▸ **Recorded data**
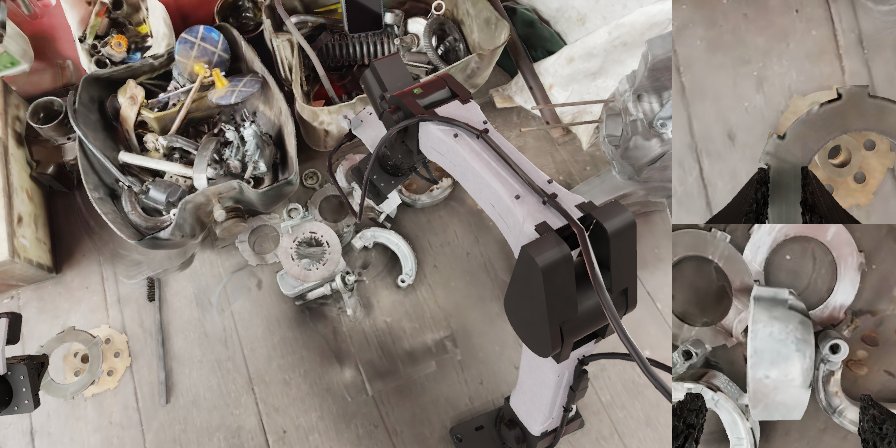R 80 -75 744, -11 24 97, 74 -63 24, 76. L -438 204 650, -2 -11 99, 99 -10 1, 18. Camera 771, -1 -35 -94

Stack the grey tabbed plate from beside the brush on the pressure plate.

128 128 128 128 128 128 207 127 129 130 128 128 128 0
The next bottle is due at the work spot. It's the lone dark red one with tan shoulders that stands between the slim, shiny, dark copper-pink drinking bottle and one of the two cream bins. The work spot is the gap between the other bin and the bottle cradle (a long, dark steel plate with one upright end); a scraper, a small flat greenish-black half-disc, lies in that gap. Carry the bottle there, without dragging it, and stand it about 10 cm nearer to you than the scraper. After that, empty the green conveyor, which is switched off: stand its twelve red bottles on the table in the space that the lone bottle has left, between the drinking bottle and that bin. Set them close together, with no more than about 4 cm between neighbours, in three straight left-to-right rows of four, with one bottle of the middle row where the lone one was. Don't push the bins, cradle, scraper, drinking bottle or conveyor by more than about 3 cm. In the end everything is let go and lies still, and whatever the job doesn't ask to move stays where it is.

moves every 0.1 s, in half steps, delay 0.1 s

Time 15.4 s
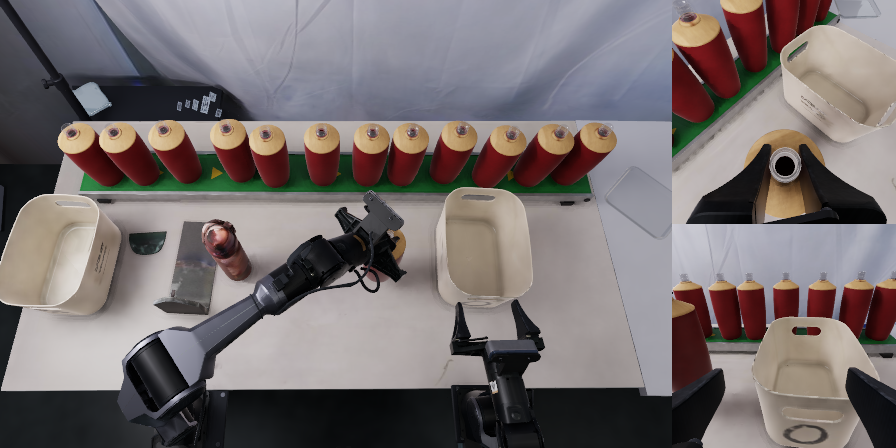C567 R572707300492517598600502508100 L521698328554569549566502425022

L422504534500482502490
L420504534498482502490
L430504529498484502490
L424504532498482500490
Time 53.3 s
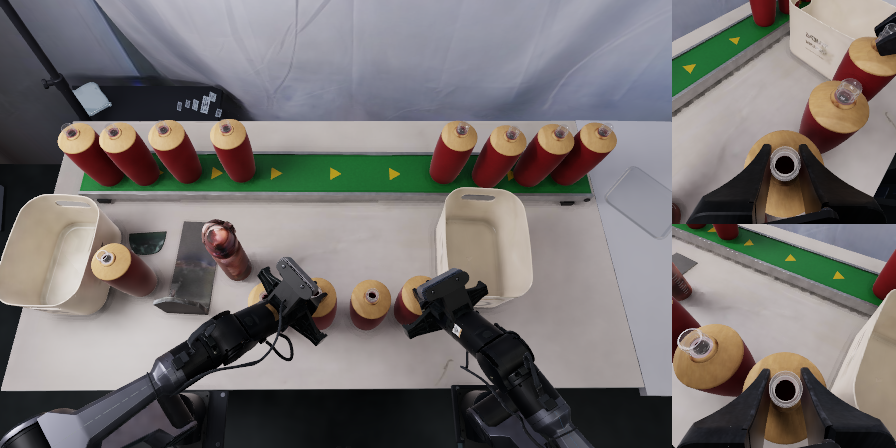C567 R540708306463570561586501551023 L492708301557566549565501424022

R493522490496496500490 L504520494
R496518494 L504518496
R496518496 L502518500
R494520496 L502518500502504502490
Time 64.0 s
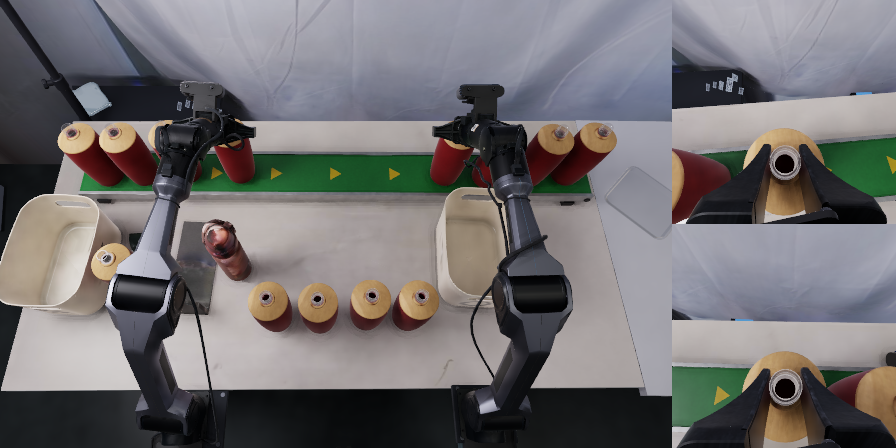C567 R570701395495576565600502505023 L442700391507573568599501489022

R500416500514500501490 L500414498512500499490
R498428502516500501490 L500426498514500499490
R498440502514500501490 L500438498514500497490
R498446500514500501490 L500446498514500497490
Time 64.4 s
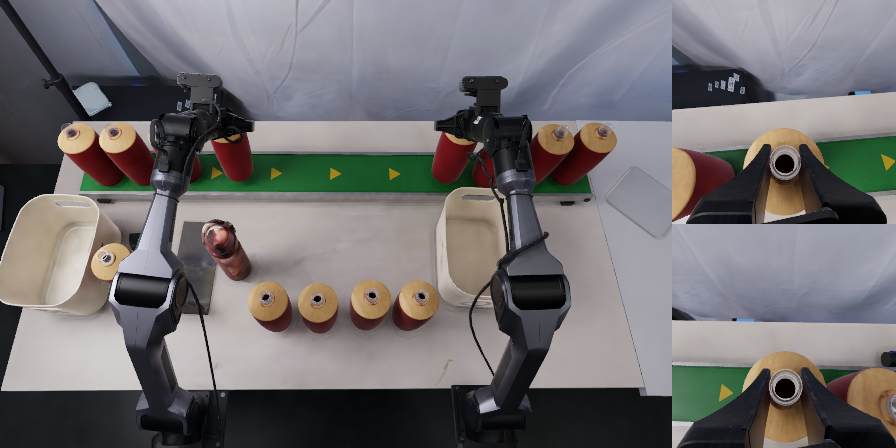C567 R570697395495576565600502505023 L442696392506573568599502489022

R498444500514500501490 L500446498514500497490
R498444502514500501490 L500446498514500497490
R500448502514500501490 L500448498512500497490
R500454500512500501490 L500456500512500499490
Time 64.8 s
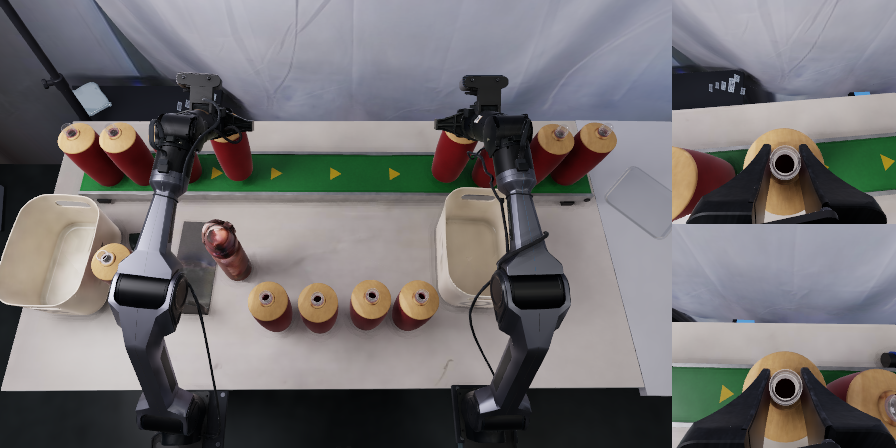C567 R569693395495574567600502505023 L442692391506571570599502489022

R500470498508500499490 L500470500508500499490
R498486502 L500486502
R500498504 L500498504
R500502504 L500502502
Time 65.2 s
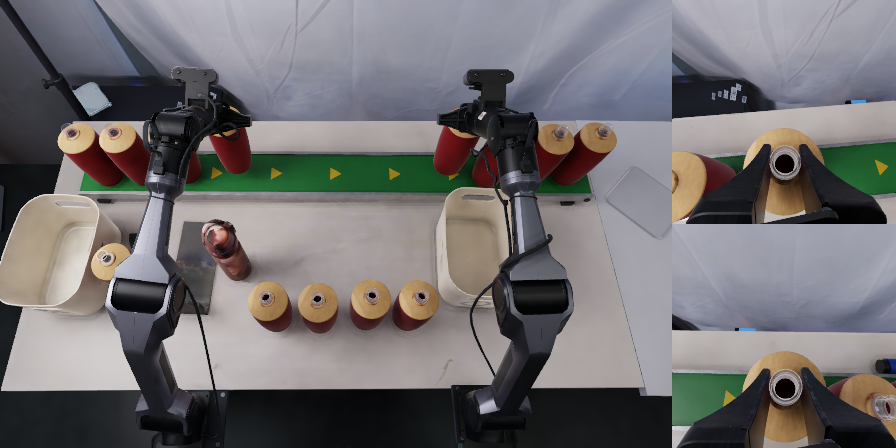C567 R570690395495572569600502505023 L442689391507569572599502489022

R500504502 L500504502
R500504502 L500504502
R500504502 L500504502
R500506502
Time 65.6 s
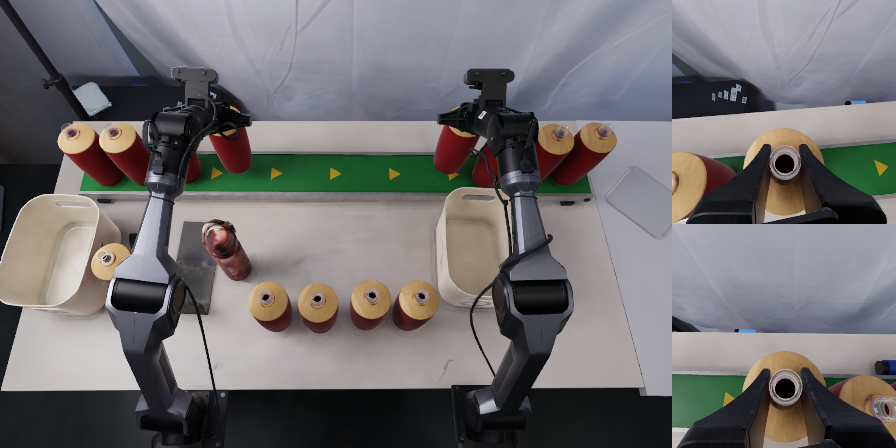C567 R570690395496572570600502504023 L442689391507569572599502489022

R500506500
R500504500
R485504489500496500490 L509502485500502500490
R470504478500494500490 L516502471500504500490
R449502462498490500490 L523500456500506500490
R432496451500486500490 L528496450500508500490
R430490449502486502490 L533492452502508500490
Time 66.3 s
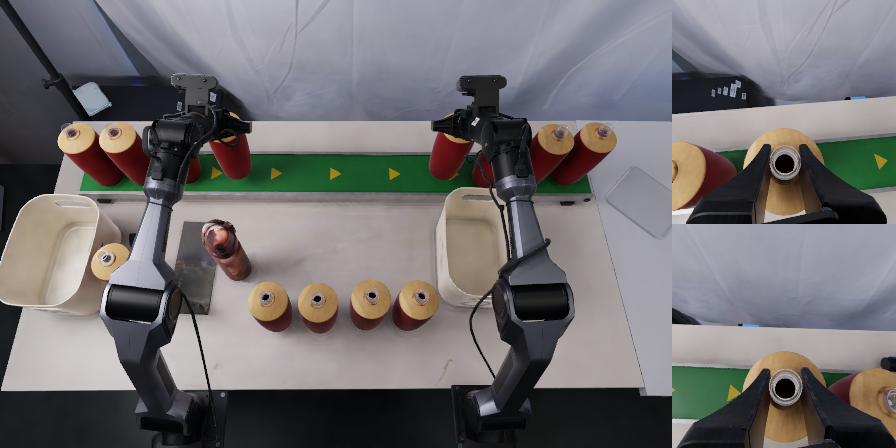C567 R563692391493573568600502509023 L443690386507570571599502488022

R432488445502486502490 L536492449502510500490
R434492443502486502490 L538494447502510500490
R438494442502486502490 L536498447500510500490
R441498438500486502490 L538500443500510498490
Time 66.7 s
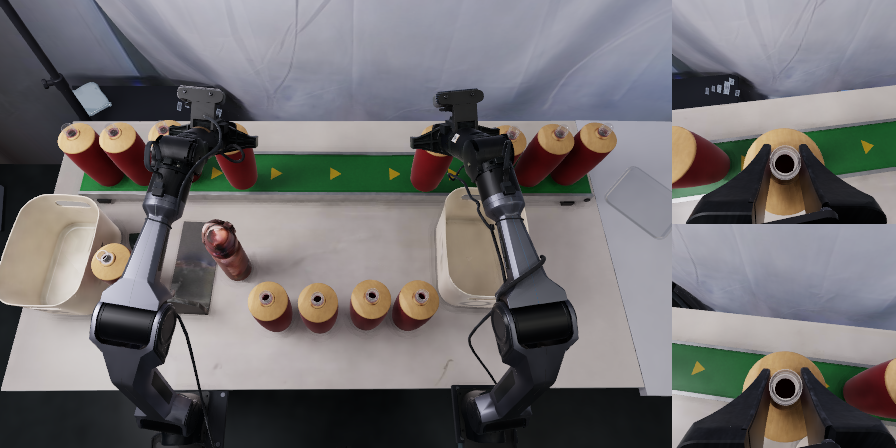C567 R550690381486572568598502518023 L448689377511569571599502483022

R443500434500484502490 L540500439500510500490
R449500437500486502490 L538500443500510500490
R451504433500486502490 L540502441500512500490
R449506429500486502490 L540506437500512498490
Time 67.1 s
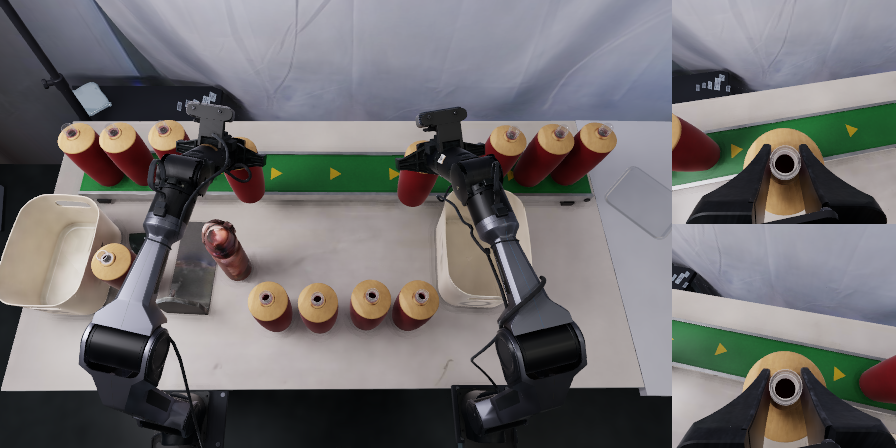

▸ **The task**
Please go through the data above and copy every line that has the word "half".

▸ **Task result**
The next bottle is due at the work spot. It's the lone dark red one with tan shoulders that stands between the slim, shiny, dark copper-pink drinking bottle and one of the two cream bins. The work spot is the gap between the other bin and the bottle cradle (a long, dark steel plate with one upright end); a scraper, a small flat greenish-black half-disc, lies in that gap. Carry the bottle there, without dragging it, and stand it about 10 cm nearer to you than the scraper. After that, empty the green conveyor, which is switched off: stand its twelve red bottles on the table in the space that the lone bottle has left, between the drinking bottle and that bin. Set them close together, with no more than about 4 cm between neighbours, in three straight left-to-right rows of four, with one bottle of the middle row where the lone one was. Don't push the bins, cradle, scraper, drinking bottle or conveyor by more than about 3 cm. In the end everything is let go and lies still, and whatever the job doesn't ask to move stays where it is.
moves every 0.1 s, in half steps, delay 0.1 s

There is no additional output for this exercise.